В театре был мертвый сезон. Невыносимое место в любой сезон, если честно. Второе заведение, где можно встретить столько людей с тонким артистическим складом, – это сумасшедший дом. У них даже в бутафорском цехе все с мозгами набекрень. Как-то привез красную ткань, а усатая, похожая на пожилую рысь тетка (сценограф, сказали потом) раскричалась, что это – пионерский уголок, а не кровавый подбой.
Коробка была большой и тяжелой. Хорошо, что воздух в гулком здании никогда не нагревался выше майских заморозков, все легче тащить барахло на чердак – вотчину ненормальных художников, которым ничего не стоит ткнуть тебе пальцем в грудь и скомандовать: «Вот так стой и не шевелись» – и убежать куда-то на полчаса.
Я поднимался по черной лестнице. Парадная – с тяжелыми гранитными ступенями, начинающимися за кованой аркой – открывалась только для зрителей. Между этажами курила печальная артистка. Неброской «французской красотой» она напоминала мою новую знакомую Сто пятую – такая же худая и большеротая. Лицо ее терялось в дыму. Поэтому я даже вздрогнул от ее цепкого, ледяного прикосновения.
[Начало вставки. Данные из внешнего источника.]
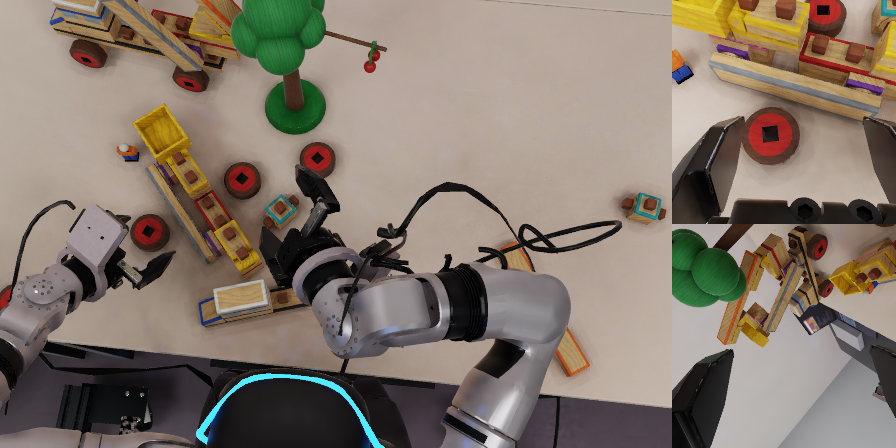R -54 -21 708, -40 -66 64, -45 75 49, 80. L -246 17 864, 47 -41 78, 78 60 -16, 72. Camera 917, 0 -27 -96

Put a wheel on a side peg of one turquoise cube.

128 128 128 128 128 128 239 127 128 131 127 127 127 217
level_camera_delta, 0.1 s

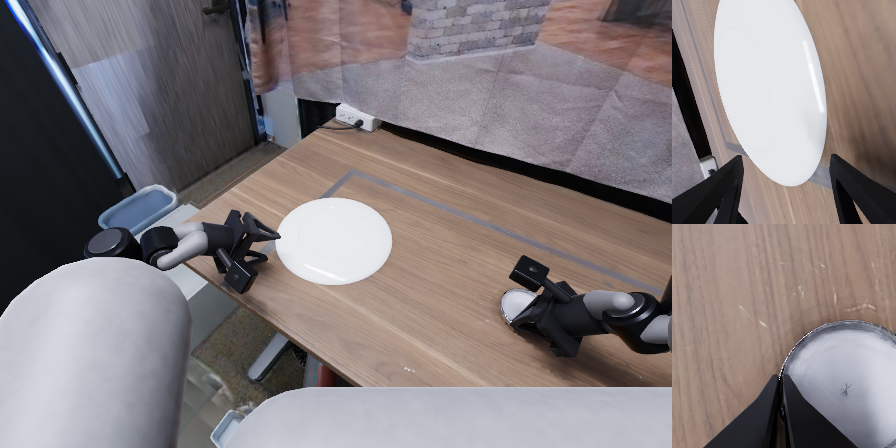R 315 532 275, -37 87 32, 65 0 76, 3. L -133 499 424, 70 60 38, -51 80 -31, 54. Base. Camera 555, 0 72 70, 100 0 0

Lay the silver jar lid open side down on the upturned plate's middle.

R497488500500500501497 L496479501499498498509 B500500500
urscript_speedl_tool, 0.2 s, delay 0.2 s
– Ненавижу тебя, Генри! – прошептала она, корча злую гримасу. – За собственную низость – ненавижу!.. Тьфу ты, глупость какая, да? Не идет, не идет…
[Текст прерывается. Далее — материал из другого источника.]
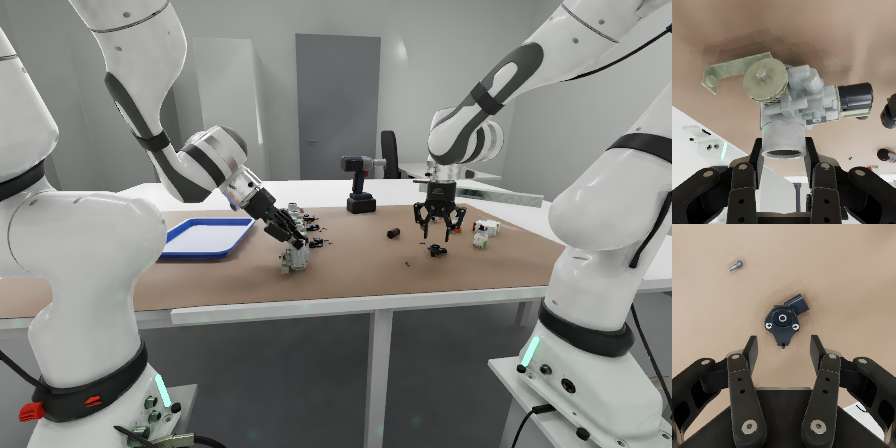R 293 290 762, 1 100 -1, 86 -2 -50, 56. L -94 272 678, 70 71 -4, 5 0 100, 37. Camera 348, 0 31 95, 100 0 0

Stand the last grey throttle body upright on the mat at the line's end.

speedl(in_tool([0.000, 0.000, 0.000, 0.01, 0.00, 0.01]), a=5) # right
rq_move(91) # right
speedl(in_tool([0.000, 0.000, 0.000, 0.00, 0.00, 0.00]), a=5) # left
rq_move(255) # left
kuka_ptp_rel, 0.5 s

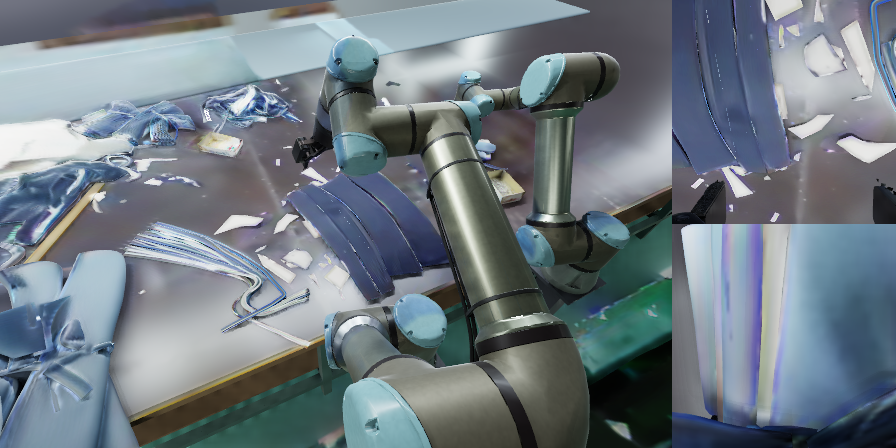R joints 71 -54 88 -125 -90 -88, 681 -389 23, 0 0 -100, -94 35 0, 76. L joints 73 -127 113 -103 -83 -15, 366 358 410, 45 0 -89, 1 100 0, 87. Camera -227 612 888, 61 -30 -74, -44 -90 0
Я пожал плечами. Артистка печально выдула клуб дыма, но локоть мой не отпускала.
– В синем домике жила очень красивая девочка, – сказала она, нахмурив брови. – А в красном – очень добрая, но некрасивая. Обе любили апельсины, страсть как!
Я послушно стоял меж этажей. Сумасшедший дом. Чтобы я еще раз сюда…
– Ехал однажды на велосипеде Иван. Дурак не дурак, а так. К красивой, конечно, ехал, апельсин вез, – сказала артистка. – Но тут – пф-ф, ш-ш-ш – гвоздь в колесо. Что тут делать? Клей нужен и заплатка на камеру.
Вот сдувшееся колесо она здорово изобразила.
– А в окне красного домика уже добрая девочка стоит, у нее и клей, и заплатка, и насос желтенький в руках. Иван вздохнул, да делать нечего. Свернул к ее домику. Апельсин протягивает. Добрая девочка выбежала, радостная. Залатала камеру, надула. Ведет Ивана к себе.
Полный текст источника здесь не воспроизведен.